I have this javascript in one of my forms. This one is the login form I get the URL from the form itself I'm using API style, ("not sure if I got the concept right") but I will attach the code down

var formup = $('#loginfrom');
formup.submit(function () {
    $.ajax({
        type: formup.attr('method'),
        url: formup.attr('action'),
        data: formup.serialize(),
        success: function (data) {
            alert('you have successfuly logged in');
            window.location = "profile.html";
        }
    });

    return false;
});

here is my login function called from api file

if(!mysql_fetch_array($result)){
return $res;
}
else
    return $resc;

where $res returns "error", and $resc returns "correct"

and my api.php

if(!isset($function))
        $resp['err'] = "Function: ".$action." does not exist";
    else
        $resp = $function($request);

when I enter the correct user name and password, it works fine and I'm directed to the user profile.

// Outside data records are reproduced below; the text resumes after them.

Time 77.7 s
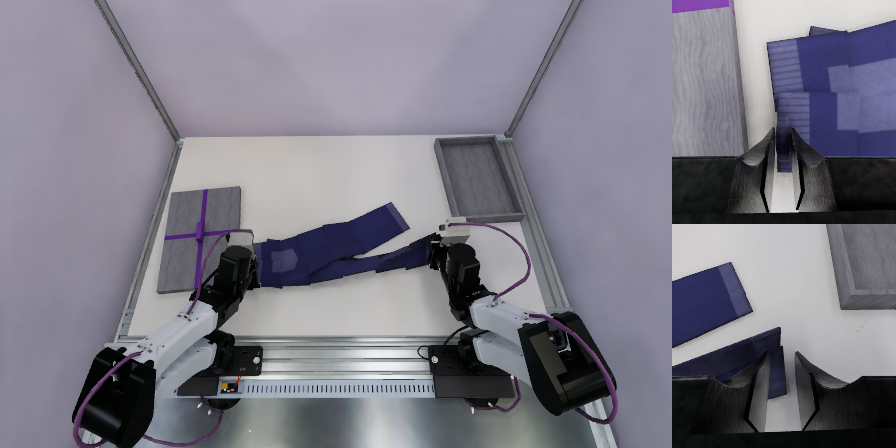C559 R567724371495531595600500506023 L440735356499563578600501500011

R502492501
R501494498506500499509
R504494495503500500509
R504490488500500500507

However, I don't know how to handle if I got the user name or password incorrect I don't want to be directed to profile

I do think the return from php should do something to tell the javascript that the login did not work then do something else

please provide me some help regarding this problem, I will appreciate it.

Answer 1

The request is always a success so, you have to check the value of the data variable to redirect to an error page

...
success: function (data) {
  if ( data == 'correct') {
    alert('you have successfuly logged in');
    window.location = "profile.html";
  } else {
     // handle error
  }
}
...

Answer 2

Change your login code to this

if(!mysql_fetch_array($result)){
  echo 'failure'; die;
}
else    {
    echo 'success'; die;
}

And change your ajax success to this

success: function (data) {
        if (data == 'success') {
            alert('you have successfuly logged in');
            window.location = "profile.html";
        } else {
             alert('Login Failed');
        }
    }

Answer 3

Use datatype as json to get the return value from php. Check my suggestions in the below code.

$.ajax({
        type: formup.attr('method'),
        url: formup.attr('action'),
        data: formup.serialize(),
        dataType: 'json',
        success: function (data) {

            if(data.error == 0) {
                alert('you have successfuly logged in');
                window.location = "profile.html";
            } else {

                alert("error");
            }
        }
    });

In your php file, convert $res and $resc into an array and then later use json_encode. Like this,

if(!mysql_fetch_array($result)){
    echo array('value'=>$res,'error'=>0);
}
else
    echo array('value'=>$res,'error'=>1);

Answer 4

You can do something with the data or you can have PHP return a 401 status, if you return something with your PHP instead of a 401 status than you can have your JavaScript check the returned text:

var formup = $('#loginfrom');
formup.submit(function () {
    $.ajax({
        type: formup.attr('method'),
        url: formup.attr('action'),
        data: formup.serialize(),
        success: function (data) {
            console.log(data);
            // check your console (press F12 in Chrome or Firefox with firebug plugin)
            // do something if the data is valid.
            window.location = "profile.html";
        }
    });

    return false;
});

When the login fails in PHP and you want to return 401 (causing your javascript success function not to be called but you might need a fail/error function in JS.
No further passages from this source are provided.